True, but incompatible with many basic use cases for multiprocessing.Pool and can lead to running out of memory pretty quickly due to recursive process spawning and unexpected memory usage patterns. spawn() starts a new process with a full memory copy of the parent, which runs from the main entry point, whereas fork() splits off a process from the parent with only the context from the parent that the new process needs to run and continues execution with the next instruction. This difference is why spawn() is slow and fork() is fast. It also means that changing the setting usually results in processes that execute very different code paths from the time they are invoked.

The following common pattern is used in scripts that expect to run a single thread, except to occasionally fork() n scope-limited processes that allow data to be processed in parallel, and is based off a basic use case in the multiprocessing docs:

def parallel_df_func(df, func, cores = 4, partitions = 10):
    df_chunks = np.array_split(df, partitions)
    with Pool(cores) as pool:
        result = pool.map(func, df_chunks)
    return pd.concat(result)

The above code is written for fork(), and trying to debug it with spawn() creates a spawn bomb.

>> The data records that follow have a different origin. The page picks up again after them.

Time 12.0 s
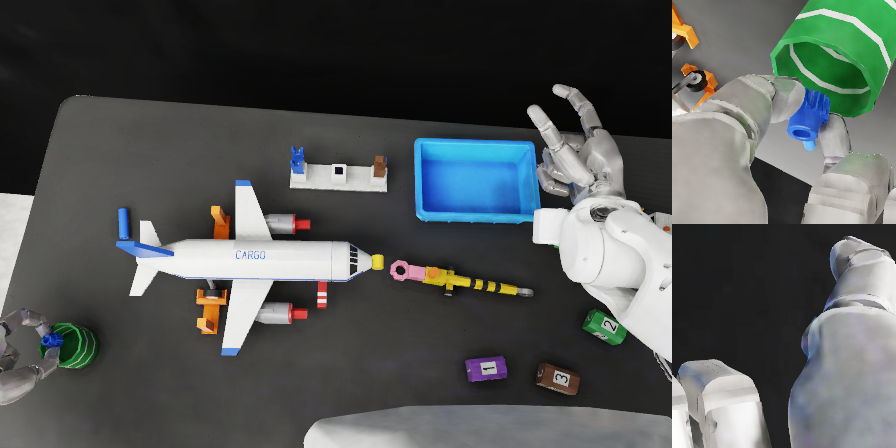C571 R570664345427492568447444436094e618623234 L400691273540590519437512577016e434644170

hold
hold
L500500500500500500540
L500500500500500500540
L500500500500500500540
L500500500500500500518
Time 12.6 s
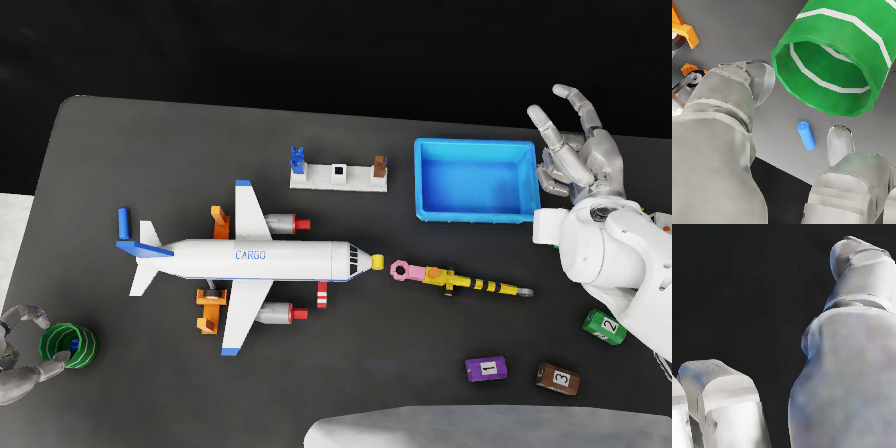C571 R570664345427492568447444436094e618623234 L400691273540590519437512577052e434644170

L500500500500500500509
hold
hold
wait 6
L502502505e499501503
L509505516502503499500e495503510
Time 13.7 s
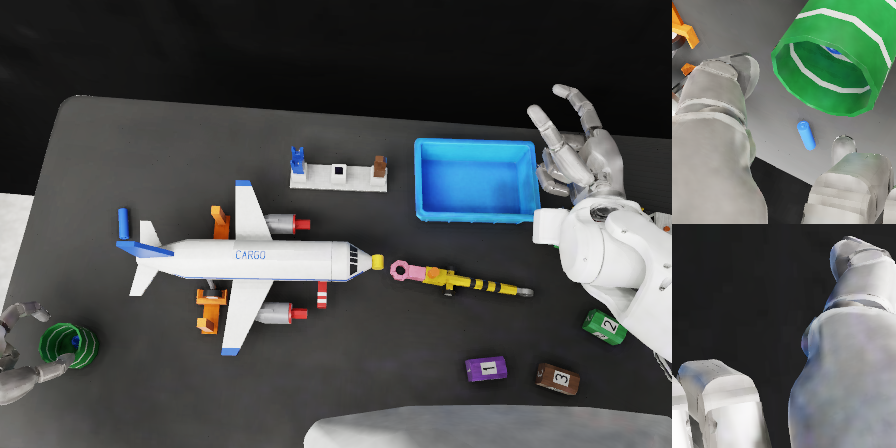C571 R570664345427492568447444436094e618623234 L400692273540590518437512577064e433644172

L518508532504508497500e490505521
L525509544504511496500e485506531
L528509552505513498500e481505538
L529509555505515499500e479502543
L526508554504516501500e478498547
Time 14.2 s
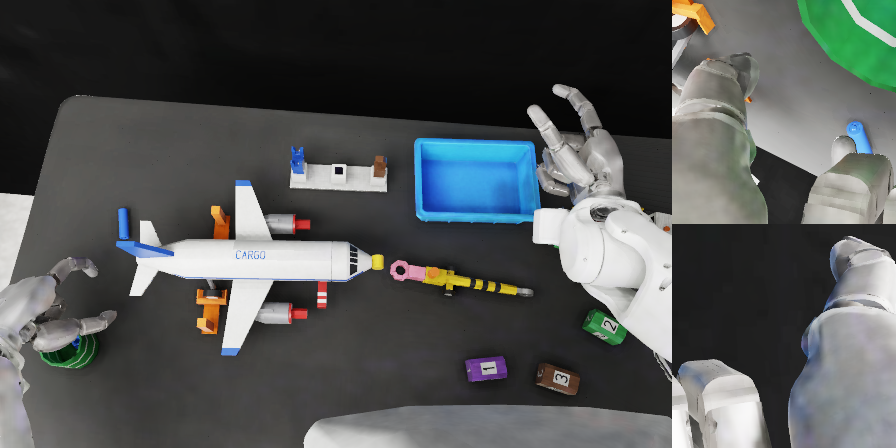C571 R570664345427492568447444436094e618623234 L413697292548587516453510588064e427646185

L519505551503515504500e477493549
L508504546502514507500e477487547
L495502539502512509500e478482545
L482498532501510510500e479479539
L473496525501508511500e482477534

Luckily spawn() is slow, so even recursively spawning ~20 more processes per iteration that each load a new copy of a multi-million row dataset from storage only leads to leaking an average of 2-3GB per second until around 10-15 seconds in, where the exponential nature starts to really accelerate the growth. A smaller dataset would lead to faster growth, though it would eventually bottleneck due to I/O if you had enough RAM.

This workaround is a Bad Idea(tm) to try if you're not running (and looking at) top and ready with killall python in a terminal, on a machine with copious amounts of RAM, unless your script is actually designed to use spawn() or to run its entirety in multiple processes. The debugger doesn't catch and stop the runaway processes, so if you're not watching for this behavior, you'll get a nasty surprise pretty quickly.

@int19h
Copy link
Contributor

int19h commented Apr 9, 2019

We're still actively working on code refactoring that is necessary for us to support fork properly. It's a tricky thing to get right, because of issues it has with multi-threading (orphaned locks etc), if it's not immediately followed by exec - and we use threads heavily in the debugger itself, so this applies even when debugging single-threaded programs.

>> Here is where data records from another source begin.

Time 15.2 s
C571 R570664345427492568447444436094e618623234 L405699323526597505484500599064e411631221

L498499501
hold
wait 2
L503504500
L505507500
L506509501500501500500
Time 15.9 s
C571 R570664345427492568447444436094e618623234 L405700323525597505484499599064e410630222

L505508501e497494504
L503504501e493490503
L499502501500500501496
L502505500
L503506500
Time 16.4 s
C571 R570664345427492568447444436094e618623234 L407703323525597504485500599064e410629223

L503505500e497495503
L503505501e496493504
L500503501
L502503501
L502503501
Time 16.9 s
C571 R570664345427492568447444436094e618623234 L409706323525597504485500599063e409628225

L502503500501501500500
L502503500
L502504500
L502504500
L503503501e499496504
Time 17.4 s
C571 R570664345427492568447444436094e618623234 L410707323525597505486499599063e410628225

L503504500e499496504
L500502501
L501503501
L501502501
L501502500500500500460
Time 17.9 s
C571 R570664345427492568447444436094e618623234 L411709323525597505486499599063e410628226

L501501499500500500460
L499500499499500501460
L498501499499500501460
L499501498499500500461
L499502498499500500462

I'm not sure I quite follow your code example, though. Wouldn't it create the same number of processes regardless of how they're spawned? Or are you saying that it's not such a big deal with fork, because they're all going to share most of their memory pages?

@fabioz
Copy link
Contributor

fabioz commented Apr 10, 2019

@supertaz I do agree with you that there may be caveats when changing fork for spawn, especially if you've a use-case optimized for it (so, thanks for that note and sorry if I didn't give the proper warnings before).

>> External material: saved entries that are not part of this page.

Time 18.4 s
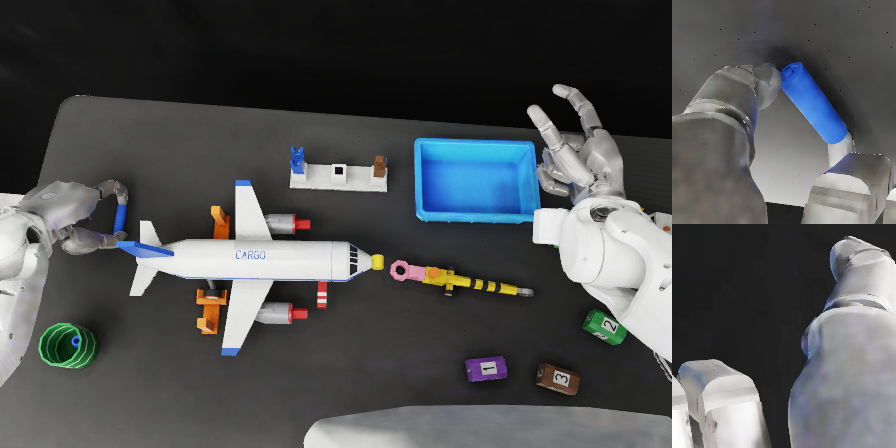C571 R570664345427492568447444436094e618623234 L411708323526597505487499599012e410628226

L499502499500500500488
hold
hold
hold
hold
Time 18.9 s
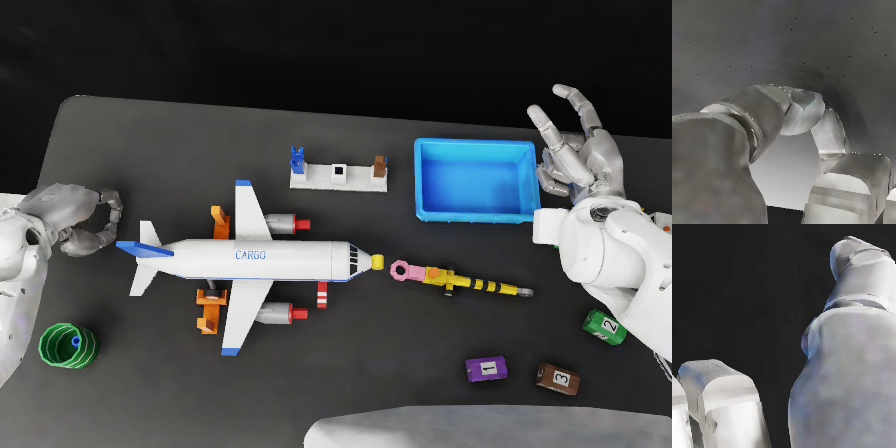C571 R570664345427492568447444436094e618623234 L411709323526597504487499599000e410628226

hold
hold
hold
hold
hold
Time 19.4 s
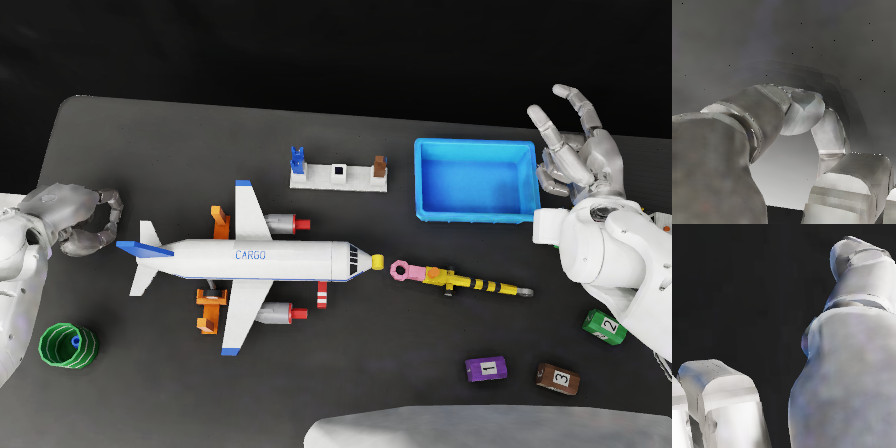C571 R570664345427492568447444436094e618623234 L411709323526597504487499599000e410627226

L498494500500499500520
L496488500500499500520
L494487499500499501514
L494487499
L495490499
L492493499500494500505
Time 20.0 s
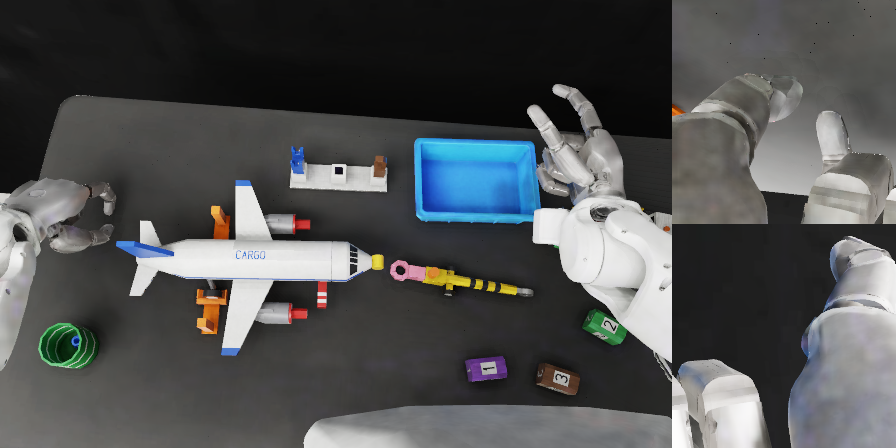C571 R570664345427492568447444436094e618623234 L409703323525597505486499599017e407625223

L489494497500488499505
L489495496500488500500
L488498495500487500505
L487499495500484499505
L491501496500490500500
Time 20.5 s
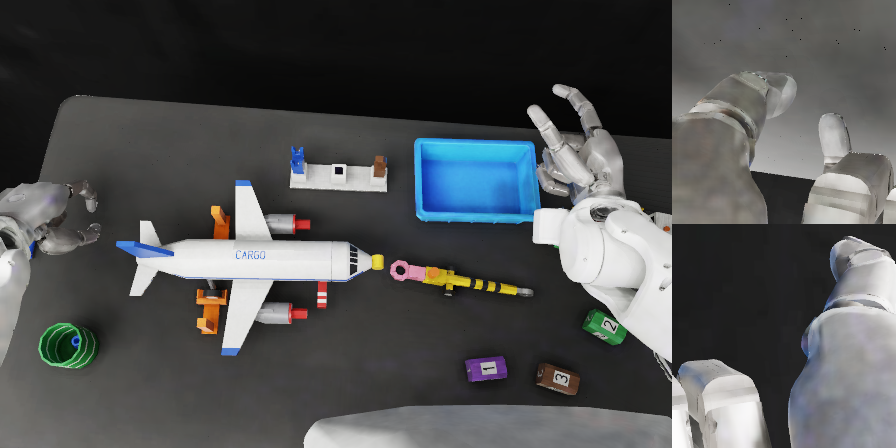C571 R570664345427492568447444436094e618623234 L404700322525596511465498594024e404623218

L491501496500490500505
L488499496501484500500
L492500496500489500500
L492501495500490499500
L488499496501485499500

Although I'd also like to point that it's very easy to shoot yourself on the foot with fork unless you really do understand its pitfalls, so, I'd say my recommendation would be to use spawn as the default unless you really have a case which absolutely needs fork.

That's especially true on CPython because although fork gives you a copy on write memory, the fact that CPython is reference-counted ends up making it copy on read -- because the reference count of the object is changed that memory has to be effectively copied at that point -- see: https://pycon-2012-notes.readthedocs.io/en/latest/python_linkers_and_virtual_memory.html for a PyCon presentation on it...

And that's besides the regular caveats with locks/uis/file descriptors/buffers/threads/etc ;)

p.s.: that's not to say that there aren't cases where it's a better option nor that the debugger won't support it in the future, as @int19h pointed, we're working on that and I just wanted to present the current workaround to use the debugger until that work is finished.

samhippie added a commit to samhippie/shallow-red that referenced this issue May 12, 2019
even though vs code doesn't work with this project
microsoft/ptvsd#943
@supertaz
Copy link

Or are you saying that it's not such a big deal with fork, because they're all going to share most of their memory pages?

It's got a lot to do with the problem at hand, where there's processing of very large data structures that have been split into chunks. Because fork() is CoW (even if reference counting makes it CoR, this point will hold), when you're trying to accelerate processing of large datasets on NUMA systems with many cores (especially with HT pipelines), and you aren't overwriting data, but instead aggregating results and then handling them in the parent at completion, you have a near-linear improvement of processing times with fork() because you're not copying much (if any) memory into the child. The same can't be said of spawn(), as it is copying memory you don't need to access, and thus is slow. Also, spawn() and fork() work differently as to where the entry point is for the child. Because python's multiprocessing package abstracts some of this away (though it's accessible), and because the code is designed to be short-lived and operate as parallel inline execution of a single function, instead of being part of a long-lived pool that operates in a dispatcher-worker pattern, there are some pretty big differences in how the code behaves. fork() followed by exec() is similar in behavior to spawn() plus CoW, but other fork() usage patterns are not, and I think this is where any confusion is coming in. The above code isn't resetting state and entry point via exec(), because the children have one line of code to execute (which calls others, but there is no branching) before they return data to the parent and die. This is efficient with fork() only, and is a workaround for Python's GIL hamstringing threading.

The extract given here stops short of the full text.